-Caveat Lector-

washingtonpost.com
U.S. Confirms Killing Of Contractors in Iraq
Four Were Slain by Angry Mob Last Month

By John Ward Anderson and Steve Fainaru
Washington Post Foreign Service
Sunday, October 23, 2005; A16



BAGHDAD, Oct. 22 -- Four U.S. contractors were killed last month when their 
convoy took a wrong turn, drove into a town north of Baghdad and was 
attacked by an angry mob, a senior U.S. military official said Saturday.

The incident, which occurred Sept. 20 in the town of Duluiyah, about 45 
miles north of Baghdad, was first reported Saturday by Britain's Daily 
Telegraph. The senior U.S. military commander confirmed the account to The 
Washington Post. There was no explanation for why the military did not 
report the deaths earlier.

The commander said the four men -- identified by the Telegraph as employees 
of the Halliburton Co. subsidiary Kellogg Brown & Root -- realized their 
convoy had taken a wrong turn and were desperately trying to escape from the 
town when their vehicle was attacked by insurgents.

The Telegraph said "dozens of Sunni Arab insurgents wielding rocket 
launchers and automatic rifles" pursued their truck and shot at it.

Two contractors who were not killed in the initial firing were dragged from 
their vehicle, and one was shot in the back of the head, the newspaper said. 
The crowd "doused the other with petrol and set him alight. Barefoot 
children, yelping in delight, piled straw on to the screaming man's body to 
stoke the flames," according to the report.

The crowd then "dragged their corpses through the street, chanting anti-U.S. 
slogans," the newspaper reported.

Details of the account could not be independently verified. The incident is 
reportedly under investigation.

"Soldiers responded to assist the convoy, administered first aid to two 
wounded contractors and evacuated the remains of four wounded contractors 
killed in the attack," a military spokesman told the Reuters news service in 
a statement Saturday.

American soldiers who were escorting the convoy were unable to respond 
quickly enough to save the men, according to a U.S. military officer who 
interviewed soldiers involved in the incident and who spoke to the 
Telegraph. "The hatches of the Humvees were closed," the officer, Capt. 
Andrew Staples, told the newspaper.

The incident recalled a similar one in March 2004, when a mob in the 
insurgent stronghold of Fallujah killed four U.S. security contractors, 
mutilated their bodies and hanged them from a bridge.

The September killings bring to about 320 the number of non-Iraqi civilian 
contractors killed in Iraq since the start of the war in April 2003, 
according to statistics complied by the Brookings Institution.
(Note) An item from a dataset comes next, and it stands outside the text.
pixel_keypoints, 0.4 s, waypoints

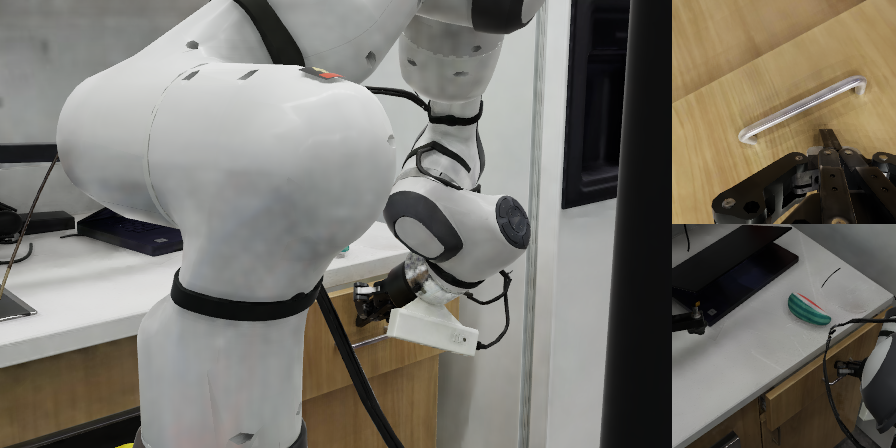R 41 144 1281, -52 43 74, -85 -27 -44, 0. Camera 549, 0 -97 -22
Meanwhile, three U.S. Marines and one Army soldier were killed in attacks 
earlier in the week, the military said in statements Saturday, pushing the 
total number of U.S. military deaths close to 2,000 since the start of the 
Iraq war.

The three Marines were killed Friday -- two when their vehicle was hit by a 
roadside bomb near Amariyah, about 25 miles west of Baghdad, and the other 
when he was "hit by an explosion" during a fight with insurgents near 
Haqlaniyah, about 80 miles from the Syrian border, the military said.
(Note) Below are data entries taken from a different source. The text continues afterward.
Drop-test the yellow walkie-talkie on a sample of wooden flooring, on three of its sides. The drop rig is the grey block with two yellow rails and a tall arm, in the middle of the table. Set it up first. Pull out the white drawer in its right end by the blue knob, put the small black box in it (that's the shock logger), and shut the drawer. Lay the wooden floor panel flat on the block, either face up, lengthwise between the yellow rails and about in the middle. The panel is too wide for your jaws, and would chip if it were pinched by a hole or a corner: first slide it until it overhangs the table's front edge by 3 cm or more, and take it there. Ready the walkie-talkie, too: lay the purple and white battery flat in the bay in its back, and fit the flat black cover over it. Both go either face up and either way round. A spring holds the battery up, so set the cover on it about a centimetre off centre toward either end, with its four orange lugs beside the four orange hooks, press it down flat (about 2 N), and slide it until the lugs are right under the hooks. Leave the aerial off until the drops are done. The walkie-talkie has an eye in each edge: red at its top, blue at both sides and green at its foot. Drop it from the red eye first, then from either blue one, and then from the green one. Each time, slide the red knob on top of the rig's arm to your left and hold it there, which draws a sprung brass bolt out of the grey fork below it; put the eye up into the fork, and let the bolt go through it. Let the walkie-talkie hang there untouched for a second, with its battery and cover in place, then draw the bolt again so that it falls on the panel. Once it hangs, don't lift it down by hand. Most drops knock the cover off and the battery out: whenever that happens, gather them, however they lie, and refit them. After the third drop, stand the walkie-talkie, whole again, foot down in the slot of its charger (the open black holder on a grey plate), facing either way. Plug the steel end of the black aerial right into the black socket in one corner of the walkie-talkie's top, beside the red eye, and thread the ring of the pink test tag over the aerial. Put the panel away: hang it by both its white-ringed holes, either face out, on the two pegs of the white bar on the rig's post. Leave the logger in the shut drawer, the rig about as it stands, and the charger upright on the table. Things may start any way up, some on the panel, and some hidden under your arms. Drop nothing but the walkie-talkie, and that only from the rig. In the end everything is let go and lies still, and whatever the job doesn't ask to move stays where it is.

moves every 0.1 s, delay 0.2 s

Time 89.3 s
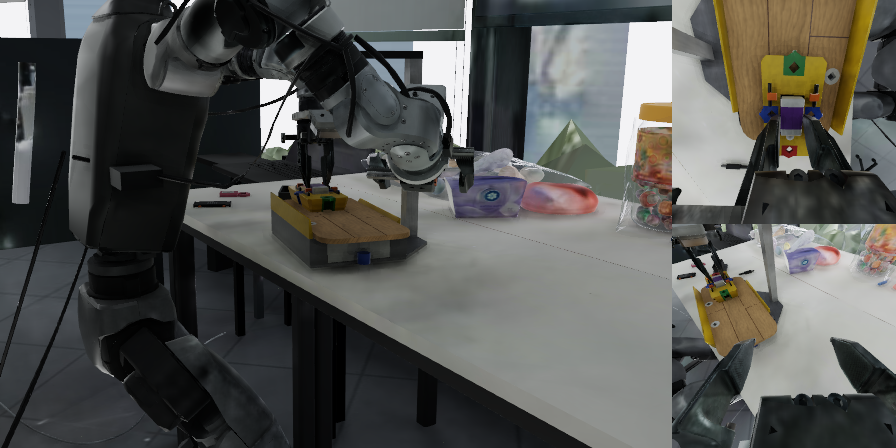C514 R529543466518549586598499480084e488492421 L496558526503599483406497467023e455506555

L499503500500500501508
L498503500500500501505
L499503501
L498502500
The military reported that the Army soldier died on Thursday "of a 
non-hostile gunshot wound," a term that usually means an accidental death or 
suicide. According to a recent report by the Center for Strategic and 
International Studies in Washington, 299 U.S. soldiers have died of 
accidental causes in Iraq and 48 have committed suicide.
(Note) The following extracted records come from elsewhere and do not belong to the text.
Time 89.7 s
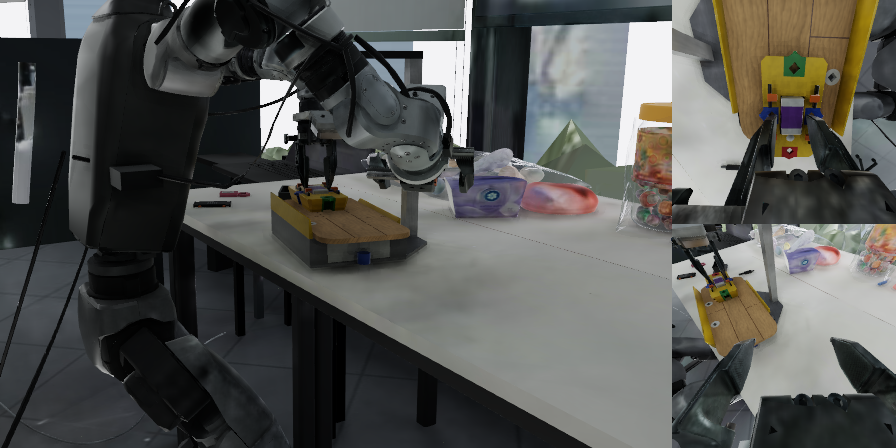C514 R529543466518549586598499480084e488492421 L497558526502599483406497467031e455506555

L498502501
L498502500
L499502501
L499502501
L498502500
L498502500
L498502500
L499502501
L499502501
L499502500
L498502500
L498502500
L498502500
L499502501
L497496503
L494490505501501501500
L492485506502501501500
In fighting Saturday, U.S.-led forces reported killing 20 "terrorists 
suspected of sheltering al Qaeda in Iraq foreign fighters" in a series of 
raids on safe houses near Husaybah, a border town with Syria along the 
Euphrates River, a military statement said.

Another statement said that U.S.-led forces found a huge weapons cache in 
Rawah, a town about 45 miles from the border along the Euphrates, in search 
operations last week. Military officials say that the Euphrates River is a 
major transit route for foreign fighters and supplies that are fueling the 
insurgency here.

Electoral officials in Baghdad said Saturday that an audit of votes from the 
Oct. 15 constitutional referendum had so far uncovered no evidence of fraud. 
The audit was initiated because of the unusually high number of votes in 
favor of the constitution in some areas of the country. Officials said full 
preliminary results were expected to be released within a few days.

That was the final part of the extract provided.